I have been involved not only as a professional, sadly. I led a dissolute life before straightening out and training. I thought my experiences might help make me useful in the field.
But yes, I can only speak for my experiences.
Most of the real suppliers i encountered in both capacities were pretty well insulated from the end of the trail. There were so many layers w/ each one tipping in more glucose etc to increase their profits and most of them were selling to support their own habit/consumption.
I'm sorry to dip in as a 'light weight' again, but I seem to remember being given morphine as a relief from pain when I was about 13 and had broken a bone during a rugby match.
Is it still current practice to give a child morphine?
My memory of it is sitting in the car park completely zonked, but fancying every nurse that walked by (nothing unusual in a 13 y/o boy's mind there), and assuming they fancied me (maybe less normal)...
Complex Aw poor you- that must have been a little discombobulating.
I'm not sure what the absolute policy is for children per se but my 16 year old daughter was on a diamorphine pump PCA (Patient controlled Analgesia) after her 13 hour surgery for Kypho-Scoliosis (some years ago now). She remained on it for three days until her chest tubes were removed. However she was safely off her legs, confined to bed. Generally after such strong analgesia they keep you in unless parents/guardians can ensure you don't stagger in front of a bus/fall down stairs post discharge.

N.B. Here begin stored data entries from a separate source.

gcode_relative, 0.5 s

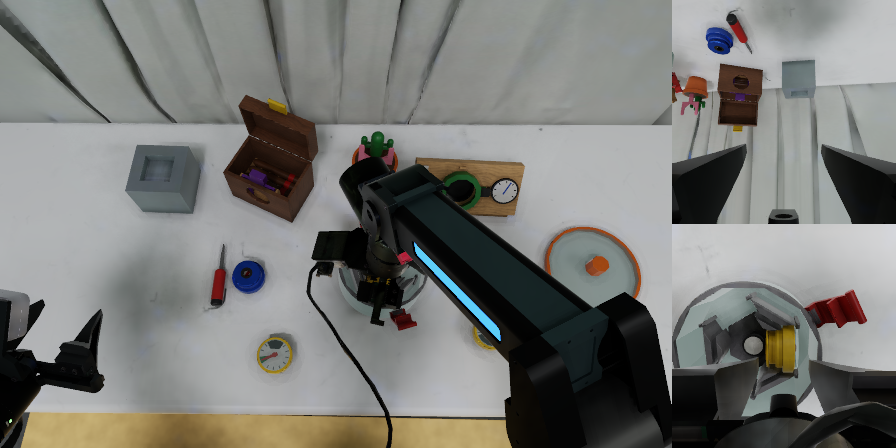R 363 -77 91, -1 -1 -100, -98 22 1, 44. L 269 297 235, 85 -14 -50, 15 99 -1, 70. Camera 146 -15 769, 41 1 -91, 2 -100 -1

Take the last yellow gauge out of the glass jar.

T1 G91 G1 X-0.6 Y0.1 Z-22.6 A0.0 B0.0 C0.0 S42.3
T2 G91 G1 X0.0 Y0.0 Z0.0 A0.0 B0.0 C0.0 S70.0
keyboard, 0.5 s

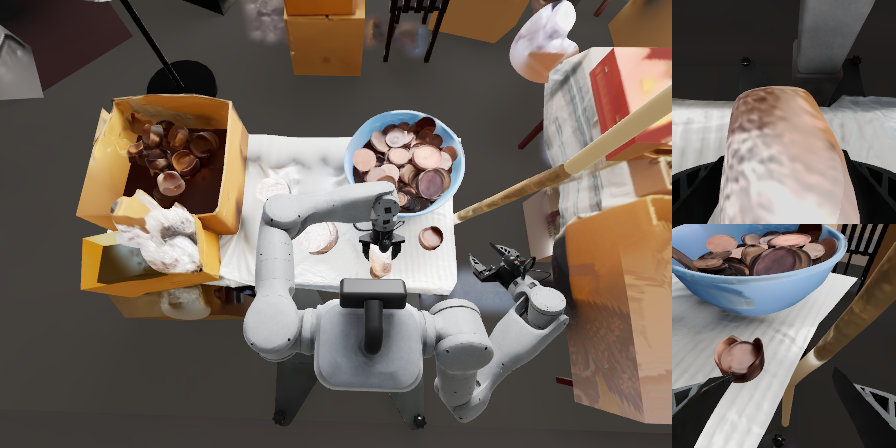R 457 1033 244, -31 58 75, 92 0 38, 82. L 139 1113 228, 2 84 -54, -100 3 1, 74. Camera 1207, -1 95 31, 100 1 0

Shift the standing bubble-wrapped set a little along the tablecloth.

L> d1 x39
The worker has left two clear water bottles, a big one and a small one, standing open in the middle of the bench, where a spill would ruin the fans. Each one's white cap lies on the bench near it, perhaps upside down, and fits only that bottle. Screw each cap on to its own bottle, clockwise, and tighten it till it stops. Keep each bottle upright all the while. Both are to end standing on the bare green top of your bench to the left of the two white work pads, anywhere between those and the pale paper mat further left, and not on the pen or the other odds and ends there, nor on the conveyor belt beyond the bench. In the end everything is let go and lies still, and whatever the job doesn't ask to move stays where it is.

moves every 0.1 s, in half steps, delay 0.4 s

It is a good pain killer for distress because of its dissociative properties. However the hallucinations that some people suffer from cannot be predicted in advance of administration. Nor the innocent teenage lechery
When I had DD I suffered a massive PPH. A huge amont of blood drained from my body in a matter of seconds. As I was drifting out of consciousness I felt like someone was giving me a warm fuzzy cuddle and everything felt peaceful and proper. I was nearly dying!

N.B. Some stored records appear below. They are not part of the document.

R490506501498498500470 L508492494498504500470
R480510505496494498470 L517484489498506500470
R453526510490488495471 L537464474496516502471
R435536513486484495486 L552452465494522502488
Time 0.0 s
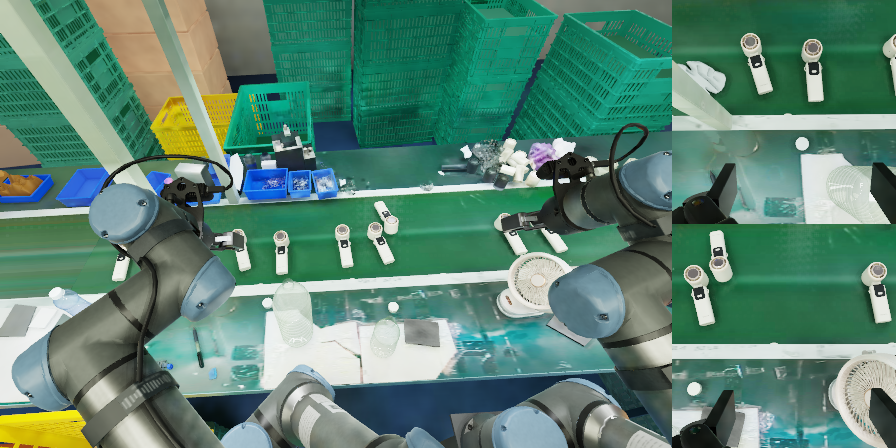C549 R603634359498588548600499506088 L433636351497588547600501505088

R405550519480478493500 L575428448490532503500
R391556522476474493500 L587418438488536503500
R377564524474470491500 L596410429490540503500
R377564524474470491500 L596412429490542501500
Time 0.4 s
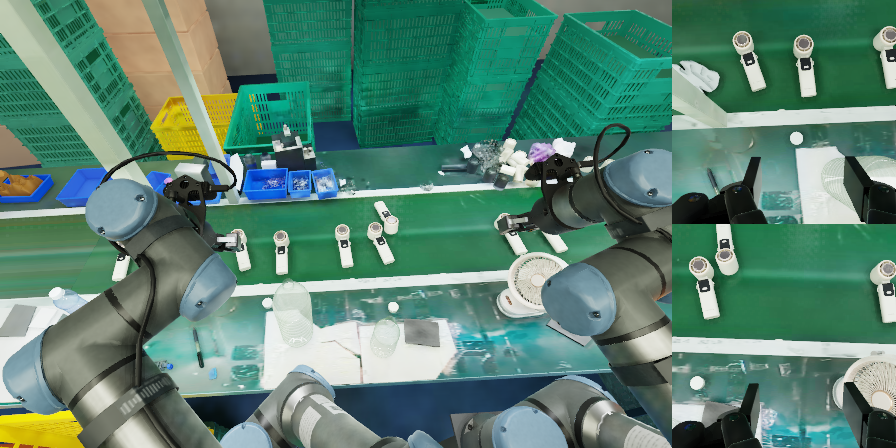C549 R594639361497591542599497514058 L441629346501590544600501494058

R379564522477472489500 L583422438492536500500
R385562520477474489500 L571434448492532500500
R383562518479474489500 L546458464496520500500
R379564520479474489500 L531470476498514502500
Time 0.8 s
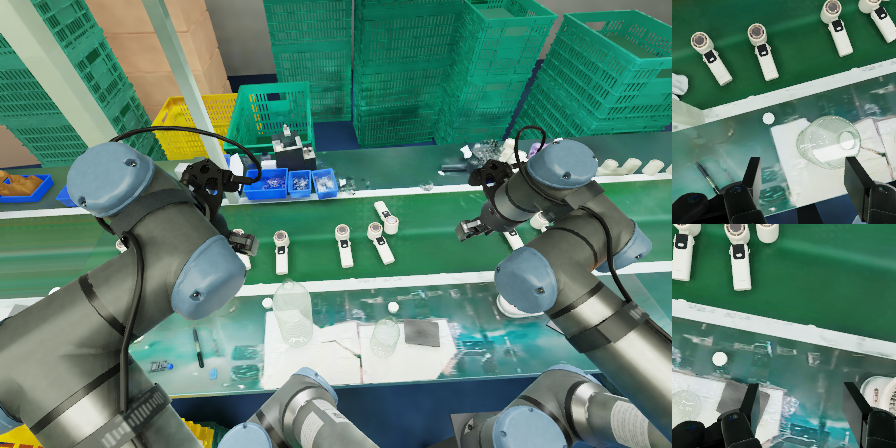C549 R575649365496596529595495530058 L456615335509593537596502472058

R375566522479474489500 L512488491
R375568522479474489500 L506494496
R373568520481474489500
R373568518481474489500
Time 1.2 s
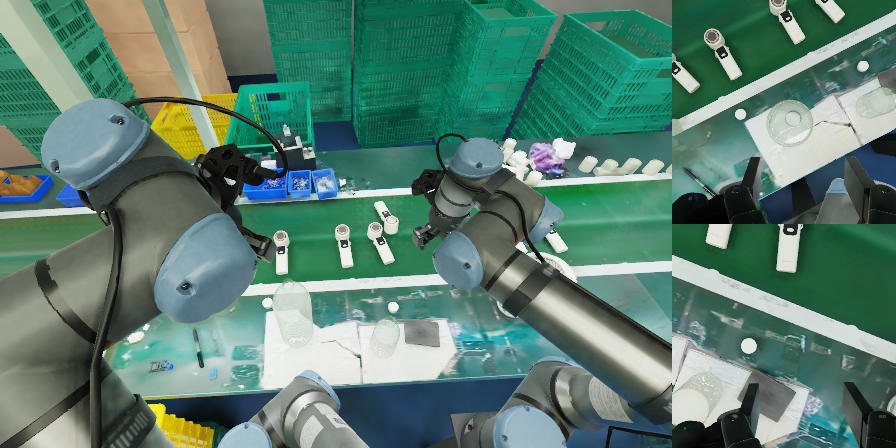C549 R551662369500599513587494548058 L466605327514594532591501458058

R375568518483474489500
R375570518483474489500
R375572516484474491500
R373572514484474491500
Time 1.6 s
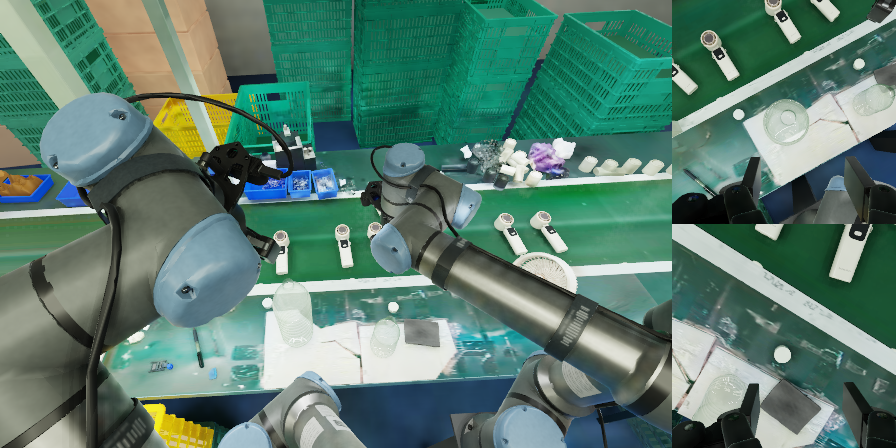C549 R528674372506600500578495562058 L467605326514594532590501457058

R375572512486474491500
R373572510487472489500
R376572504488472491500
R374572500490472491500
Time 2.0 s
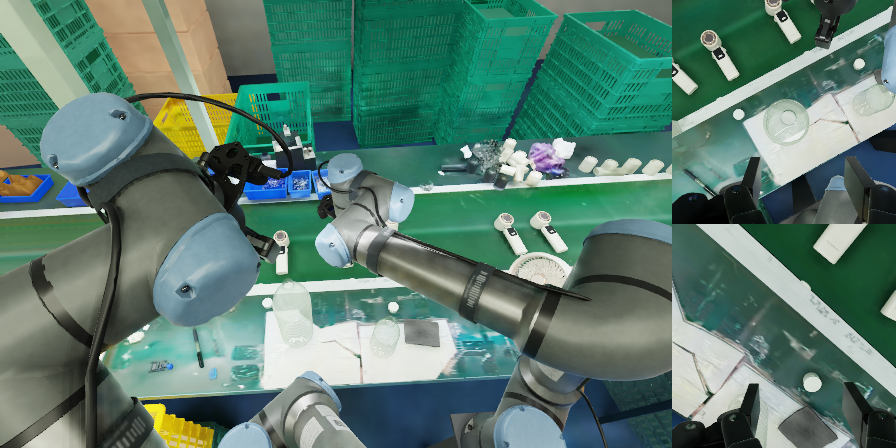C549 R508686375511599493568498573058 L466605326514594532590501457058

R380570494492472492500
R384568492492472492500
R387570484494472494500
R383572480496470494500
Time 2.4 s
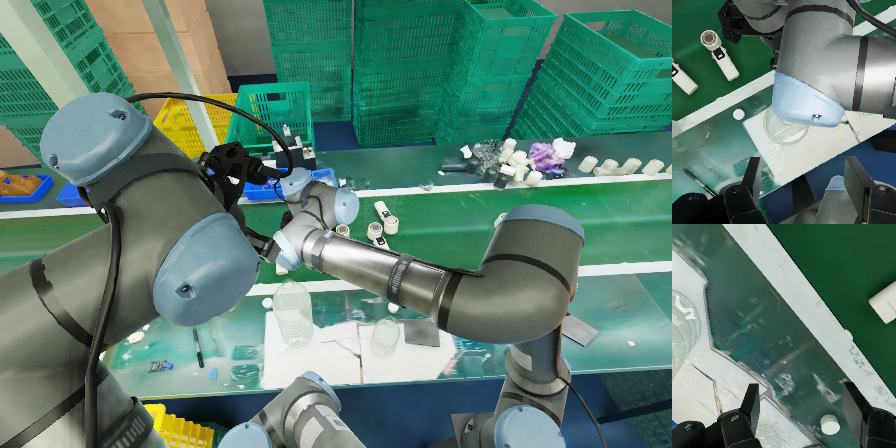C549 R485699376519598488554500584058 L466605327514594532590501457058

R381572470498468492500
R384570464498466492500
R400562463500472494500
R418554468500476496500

I later discussed this experience with a aneasitist ( sp) Dr who said that is very much what heroin feels like.
I have no clue why this is - it wasn't synthetic it was just me!??
Does heroin dangerously lower blood pressure? That is what you were feeling.
I had a year living on morphine with severe endometriosis. I still have a lot of it, it was like liquid happiness when I was in pain but now I'm not I have no temptations to take it, I have a zero addictive nature though.
if you have ever had diamorphine for pain ie labour then you have had medical heroin felt nice.